There are some basic features that we want our server to have and those features are added here. At the top I require the two modules that my server needs: body-parser and express-session. The former appends a body object onto the request that contains form data from post requests as key value pairs, the latter adds a session object onto the request where I can store data about a particular user that will persist between requests. I need these services to store persistent data and process forms so I usually require them as part of my basic setup.

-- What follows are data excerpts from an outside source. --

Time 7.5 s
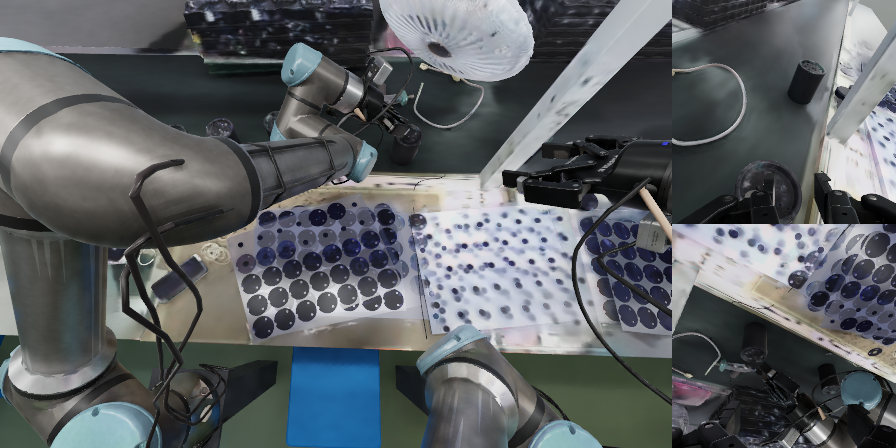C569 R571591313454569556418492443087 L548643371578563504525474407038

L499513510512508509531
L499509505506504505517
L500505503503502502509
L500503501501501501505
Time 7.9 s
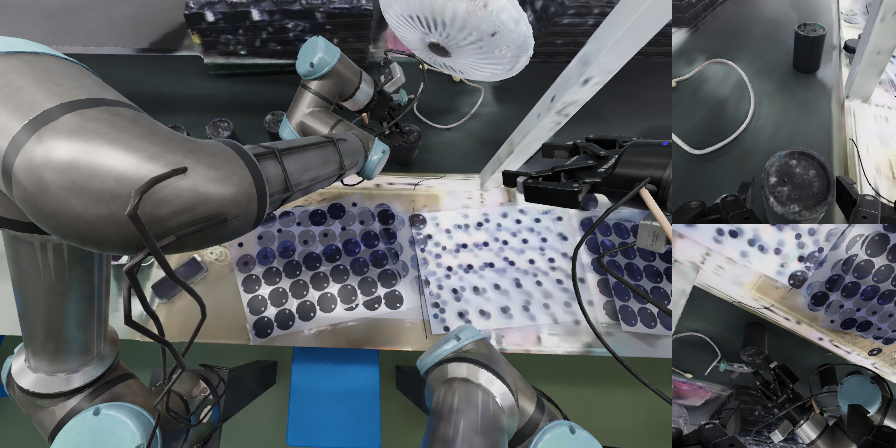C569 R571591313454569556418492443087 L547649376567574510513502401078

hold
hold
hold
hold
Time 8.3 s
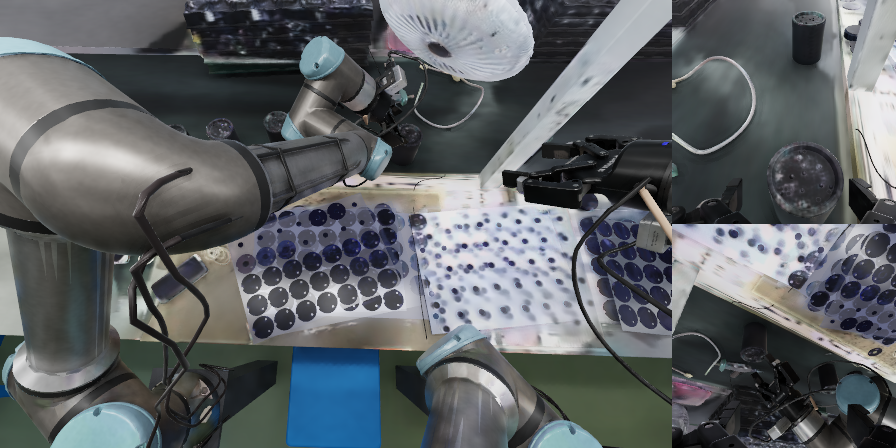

Next I define the function that I will export to configure my application. Recall that this is the function I will invoke with express and my server in server.js. After this I use the app.use() method to intialize the modules I required up top and import their functionality into my server. Next I use the express.static() method to define a directory where I will serve static files. Express is really smart: it sees the index.html file in that directory and will serve that to the client, along with any .js or .css files that index.hml requires, when a request is made to the base url. Finally, I pass the app into a routes.js file where it will be configured with all the specific routes I want to use for my api.

These are the most basic services I need to serve up a webpage. I make a server, add a couple useful features and tell it where my html is stored. Because I am using Angular, once the index.html file is loaded in the browser Angular’s router will take over the job of routing and serving files. But thats not all I need. A server can provide many kinds of resources to the client, and in my app I want it to provide access to a database. At the end of my config.js file I pass the app into router.js file, which looks something like this:

1
2
3
4
5
6
7
8
9
10
11
12
13
14
15
16
17
18
19
20
21
22
23
// routes.js
module.exports = function(app){

  app.post('/api/userdata', function(req, res){
    var username = req.body.username;
    var password = req.body.password;

    User.findOne({username: username, password: password}, function(err, data){
      req.session.user = data;
      res.redirect('/#/home');
    })
  })

  app.post('/api/newuser', function(req, res){
    var username = req.body.username;
    var password = req.body.password;

    new User({username: username, password: password}).save(function(err, data){
      req.session.user = user;
      res.redirect('/#/home');
    })
  })
}

To define a server response to a given request you use “http verb” methods on the server object, each of which takes a url as its first argument and a callback as its second. The most common methods are app.get and app.post, the former makes a request for something from the server, either a web page or some data, and the latter sends data to the server. In routes.js I define responses for two different requests, each one defined by a specific url. When a post request is made to one of these urls Node.js will instantiate a request object and a response object and pass them into our callback where we can extract form data, store session data, access our database and define a server response. Now our server is fully functional, lets review each file and what it does:

  1. index.js –> starts the server listening for http requests
  2. server.js –> creates a server object with express
  3. config.js –> configures the server
  4. routes.js –> defines the routes to be handled by the server

The advantage of this organization is that we know exactly where to go when we want to change the configuration of our server or add new routes. We are saved from the confusion that results from having blocks of code that serve different purposes stored in the same file.